Reference Work Entry

Encyclopedia of Child Behavior and Development

pp 1144-1145

Prejudice

  • Lynnika RouseAffiliated withCenter for Development and Learning, Carolina Institute for Development Disabilities University of North Carolina
  • , Kimberly BookerAffiliated withTexas Woman’s University
  • , Steven Paul StermerAffiliated withOklahoma State University

Synonyms

Bias; Bigotry; Discrimination; Partiality; Preconception; Predisposition; Prejudgment; Race; Racism

Definition

Prejudice refers to a preconceived judgment, opinion or attitude directed toward certain people based on their membership in a particular group. It is a set of attitudes, which supports, causes, or justifies discrimination. Prejudice is a tendency to over categorize.

Description

Prejudice is a preconceived attitude that has commonly been used in referring to judgments of one’s race, but is also used when referring to sex, ethnicity, religion, and sexual orientation. The most comprehensive and accepted definition of prejudice was introduced by Gordon Allport [1]. Mr. Allport defined prejudice as “aversive or hostile attitude toward a person who belongs to a group, simply because he belongs to that group, and is therefore presumed to have the objectionable qualities ascribed to that group.”

Prejudice can be classified into three different categories: cognitive prejudice, affective prejudice, and conative prejudice. Cognitive prejudice refers to what people believe is true, stereotypes. These beliefs include expectations, impressions, criticisms, and assumptions. Affective prejudice refers to what people dislike and like. It holds an emotional aspect of prejudice. Conative prejudice refers to how people are inclined to behave [4] and be can be observed by others through discrimination. There is a correlation between the three types of prejudice and are entwined so closely; it is impossible to define one without defining the other [7]. However, all three do not have to exist within one individual for prejudice to exist.

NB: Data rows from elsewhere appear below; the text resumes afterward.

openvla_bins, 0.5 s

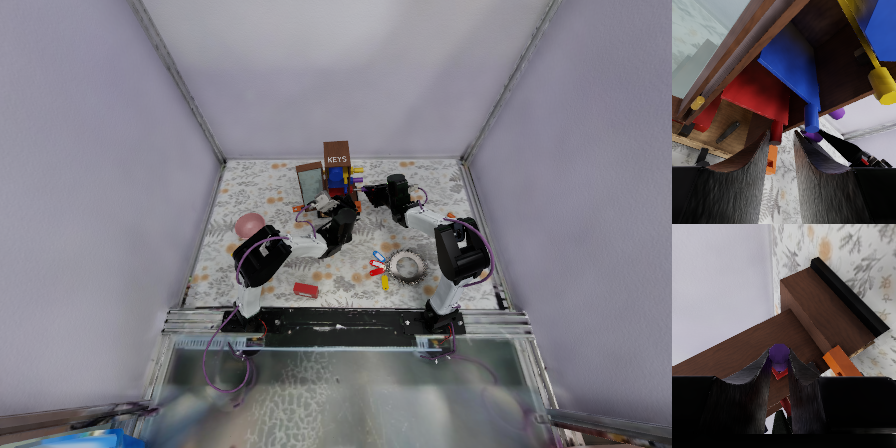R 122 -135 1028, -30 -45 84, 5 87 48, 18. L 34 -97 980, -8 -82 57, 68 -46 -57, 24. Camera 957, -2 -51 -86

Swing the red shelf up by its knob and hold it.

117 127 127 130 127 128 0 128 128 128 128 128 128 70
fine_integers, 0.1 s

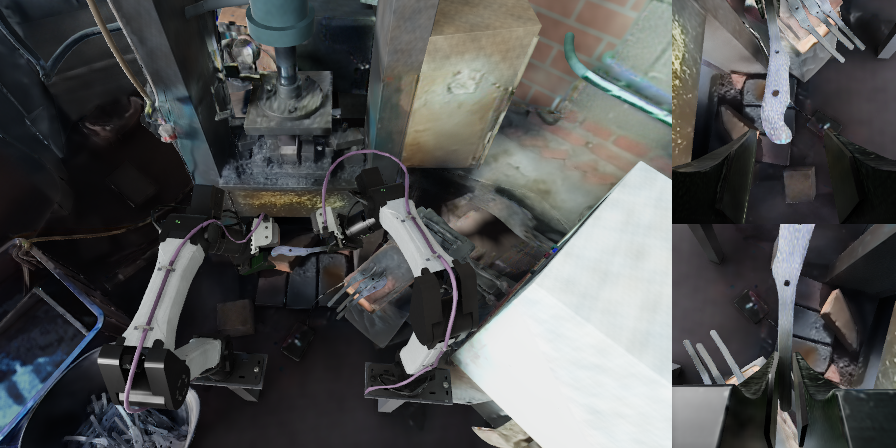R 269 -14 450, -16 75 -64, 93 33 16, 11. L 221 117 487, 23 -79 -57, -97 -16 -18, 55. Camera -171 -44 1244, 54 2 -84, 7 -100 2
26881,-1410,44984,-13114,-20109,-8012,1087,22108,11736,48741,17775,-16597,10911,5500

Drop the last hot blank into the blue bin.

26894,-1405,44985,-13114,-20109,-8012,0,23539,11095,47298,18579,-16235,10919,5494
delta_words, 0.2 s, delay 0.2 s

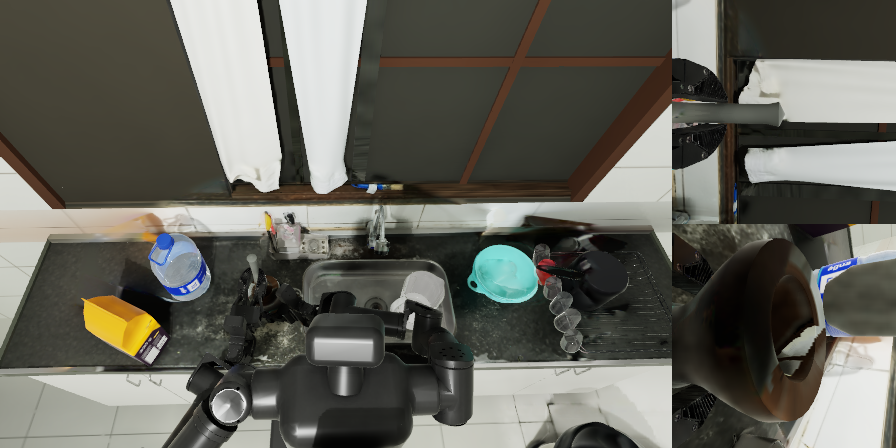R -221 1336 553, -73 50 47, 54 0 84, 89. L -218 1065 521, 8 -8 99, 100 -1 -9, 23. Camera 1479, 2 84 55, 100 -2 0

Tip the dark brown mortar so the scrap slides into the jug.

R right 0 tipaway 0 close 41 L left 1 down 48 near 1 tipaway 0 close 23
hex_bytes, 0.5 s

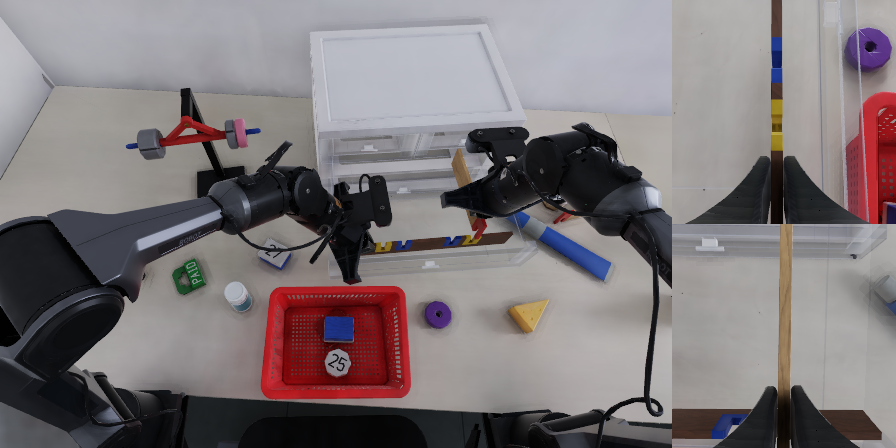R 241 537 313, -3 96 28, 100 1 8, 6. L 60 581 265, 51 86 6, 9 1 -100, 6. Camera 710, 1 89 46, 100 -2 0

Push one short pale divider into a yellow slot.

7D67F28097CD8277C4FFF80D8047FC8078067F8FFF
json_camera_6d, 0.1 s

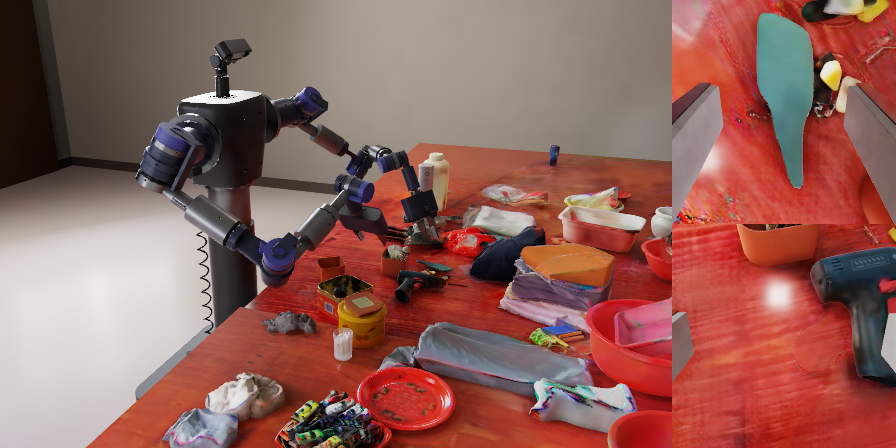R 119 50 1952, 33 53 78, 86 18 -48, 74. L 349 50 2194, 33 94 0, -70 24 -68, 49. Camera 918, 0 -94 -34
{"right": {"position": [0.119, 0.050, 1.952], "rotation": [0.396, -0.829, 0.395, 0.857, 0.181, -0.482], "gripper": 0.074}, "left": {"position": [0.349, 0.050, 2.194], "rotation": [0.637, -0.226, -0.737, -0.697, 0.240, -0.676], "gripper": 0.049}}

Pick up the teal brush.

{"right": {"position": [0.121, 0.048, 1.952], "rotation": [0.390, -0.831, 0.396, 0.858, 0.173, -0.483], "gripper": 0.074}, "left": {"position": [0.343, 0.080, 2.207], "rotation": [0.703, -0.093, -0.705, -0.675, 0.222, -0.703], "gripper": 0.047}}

There are several different explanations for the origins of prejudice. One explanation considers personality as an origin of prejudice. According to the personality theory of prejudice, people are prejudice because it meets particular needs associated with their personality. These researchers theorize that certain personality types contribute to discrimination, such as closed-mindedness, dogmatism, and authoritarianism [8]. Accordingly, individuals who have developed prejudice in this manner are not just prejudice toward one group, but have a tendency to be prejudice towards anyone who does not belong to their group. Another explanation for prejudice is that it is learned and it develops through social learning. The social learning view states that negative attitudes toward different groups are acquired due to what children see and hear from parents, teachers and friends and because they are rewarded for assuming these views [2]. The media may also play a role in the social learning theory of prejudice. Many times the stereotypes that are portrayed in the media may be a person’s main source of information pertaining to particular groups of people. Accordingly, prejudice can be learned through conditioning and these attitudes can develop throughout the lifespan. A third perspective is called the social identity theory. This explanation suggests that people divide their social world into two categories-us (the in-group) and them (the out-group). Contrasting beliefs and feelings are usually attached to members of one’s in-group and to members of out-groups [2]. Members of the in-group are viewed more positively while members in the out-group are viewed more negatively. Some researchers suggest that individuals may identify with specific groups in order to boost their self-esteem.

Relevance to Childhood Development

Research has found that children can differentiate among people based on racial cues as early as 3 years of age. By the age of 4 their racial awareness allows them to distinguish explicitly among members of different racial groups [6]. By the age of 4, children who belong in an ethnically dominant group are able to precisely identify the group in which they belong to, they are able to show preferences for this group, and display strong biases towards their in-group. It is believed that by around the ages of 6 and 7, these biases peek and then show a gradual decline as the child ages. However, some research indicates that the biases remain at the same level until the age of 12. It is developmentally appropriate for children to notice differences and this alone is not an issue. Problems occur when negative values are taught, learned, and attached to the differences.

Prejudice can have a negative effect on the social and moral development of children. Due to misconceptions or negative experiences a child may never socialize with someone belonging to an out-group. This child may go on believing negative things about all people belonging to particular groups and may even see a positive person belonging to an out-group as an exception. [5] believes that children taught to hate different racial, ethnic, religious, or national groups are suffering a corruption of their moral development. He states that this moral corruption satisfies the definition of psychological abuse. These children are not able to show tolerance or respect for individual differences.